US tech giant Microsoft is prepared to pay around $50 billion for an app that is primarily used to watch funny and short videos created by other users. The app currently has 100 million American users. Analysts believe this popularity might grow so fast it will soon be worth $200 billion. The Trump administration wants to ban the app because it believes its Chinese owners could be required to cooperate with the government in China, which in turn, could use the platform for spreading misinformation, espionage or to threatening national security. If TikTok and Microsoft cannot pull off this purchase by mid-September Trump pulls the plug on its US operation.
It’s an irresistible twist in the Trump administration’s four-year diplomatic spat with Beijing and comes hot off Trump pressuring other countries to take a harder line on China.

However, critics worry that Trump’s latest attempts to turn the screws on Beijing could set an anti-democratic and dangerous precedent in how governments try to control the way citizens use the internet, which will be applauded by leaders of other countries where democracy is already backsliding.

Source: Shutterstock

Nanjala Nyabola, an author and political analyst specializing in politics in the digital age, said: “Restricting internet and interfering with people’s capacity to criticize power is not unprecedented on a global scale. It has happened in India, Iran and in different parts of Africa.”

“What people are struggling with is the fact it’s happening in the US. When a country like the US begins to erode the ideas of democracy it naturally opens the door for other countries to do the same.”

This might seem a dramatic analysis at first glance, given the comparisons in African and Iran, where people are arrested for expressing dissent online. All the US President is talking about is removing certain platforms from the American internet.

It’s the fact this is happening in the democratic posterchild that makes Trump’s steps so notable. Nic Cheeseman, professor of democracy at the University of Birmingham, said: “Every time Western leaders undercut free speech and the movement of ideas across boundaries without good reason, the cause of civil liberties is undermined.”

Some fear that TikTok app could be used to spread misinformation in the US. Source: AFP

“It makes it that bit easier for governments seeking to clamp down on social media — in Iran, in Turkey, in Tanzania — to shut down critical voices,” Mr Cheeseman added.

Whether or not Mr Trump has good reason to shut down TikTok is open to debate. TikTok is owned by a private Chinese tech giant called ByteDance. The app itself does not operate in China and, in the case of the US, the app maintains that users’ data is stored on servers inside the US.

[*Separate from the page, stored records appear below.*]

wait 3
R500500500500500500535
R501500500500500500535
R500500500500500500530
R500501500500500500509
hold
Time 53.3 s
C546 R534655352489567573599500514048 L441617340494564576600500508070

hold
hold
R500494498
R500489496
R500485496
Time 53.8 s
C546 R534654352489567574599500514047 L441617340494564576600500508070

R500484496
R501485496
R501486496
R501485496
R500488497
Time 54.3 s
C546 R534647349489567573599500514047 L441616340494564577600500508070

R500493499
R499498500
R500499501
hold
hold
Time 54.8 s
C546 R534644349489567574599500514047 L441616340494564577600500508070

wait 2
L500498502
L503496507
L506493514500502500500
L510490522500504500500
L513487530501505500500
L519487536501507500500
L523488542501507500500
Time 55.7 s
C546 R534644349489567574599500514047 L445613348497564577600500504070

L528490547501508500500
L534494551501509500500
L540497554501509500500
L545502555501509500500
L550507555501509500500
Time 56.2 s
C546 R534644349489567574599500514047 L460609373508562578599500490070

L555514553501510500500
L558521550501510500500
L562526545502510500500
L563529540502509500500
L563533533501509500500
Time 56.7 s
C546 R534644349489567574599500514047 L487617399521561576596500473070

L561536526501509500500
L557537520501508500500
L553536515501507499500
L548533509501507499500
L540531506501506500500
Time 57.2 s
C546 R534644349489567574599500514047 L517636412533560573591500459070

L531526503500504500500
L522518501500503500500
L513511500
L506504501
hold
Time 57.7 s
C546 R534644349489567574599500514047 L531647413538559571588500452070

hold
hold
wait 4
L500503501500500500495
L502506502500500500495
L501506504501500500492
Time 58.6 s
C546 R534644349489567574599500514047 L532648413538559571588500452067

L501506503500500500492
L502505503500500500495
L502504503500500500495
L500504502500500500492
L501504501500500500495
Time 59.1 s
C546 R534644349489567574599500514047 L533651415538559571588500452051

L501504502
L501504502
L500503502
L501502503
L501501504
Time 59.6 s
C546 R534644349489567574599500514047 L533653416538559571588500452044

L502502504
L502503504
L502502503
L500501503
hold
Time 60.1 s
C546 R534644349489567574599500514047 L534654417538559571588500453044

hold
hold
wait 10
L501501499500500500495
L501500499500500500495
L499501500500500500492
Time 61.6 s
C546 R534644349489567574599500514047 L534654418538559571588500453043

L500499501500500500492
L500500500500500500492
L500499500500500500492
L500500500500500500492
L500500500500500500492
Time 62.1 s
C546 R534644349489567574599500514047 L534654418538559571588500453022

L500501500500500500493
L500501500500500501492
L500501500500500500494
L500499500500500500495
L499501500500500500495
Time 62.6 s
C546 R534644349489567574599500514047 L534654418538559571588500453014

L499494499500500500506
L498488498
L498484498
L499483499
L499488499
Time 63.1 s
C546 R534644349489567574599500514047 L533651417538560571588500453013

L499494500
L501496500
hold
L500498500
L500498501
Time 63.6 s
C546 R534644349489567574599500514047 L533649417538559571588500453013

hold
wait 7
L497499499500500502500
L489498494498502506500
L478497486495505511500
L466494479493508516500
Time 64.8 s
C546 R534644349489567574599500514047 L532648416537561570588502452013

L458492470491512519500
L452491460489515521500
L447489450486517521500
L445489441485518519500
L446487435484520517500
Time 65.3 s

However, those who have skeptical about China worry that the Chinese government could demand TikTok hand over this data. They suspect that Beijing could force ByteDance to censor content, as happens routinely on the Chinese internet, most notably on WeChat, where images and words relating to controversial issues like Tibet and the Tiananmen Square massacre are banned from group and private chats.

They fear that TikTok app could be used to spread misinformation in the US. And, ultimately, they believe that the term private company is relative in China, the autocratic superpower currently locking horns with America.

There is also some irony in the idea that should the United States jettison TikTok from the internet, it would be behaving in some respects like China, whose government carefully censors what its citizens can do online. Some of the biggest American tech companies, including Google, Facebook, Twitter are banned in China.

Source: CNN

Laura Rosenberger, director of the Alliance for Securing Democracy and senior fellow at the Marshall Fund for the United States, said: “It is critical that any steps taken are in accord with democratic values … and messaged from the frame of advancing a democratic information space — not just countering authoritarian threats.”

You may read: ‘China, Russia and Iran trying to influence 2020 election’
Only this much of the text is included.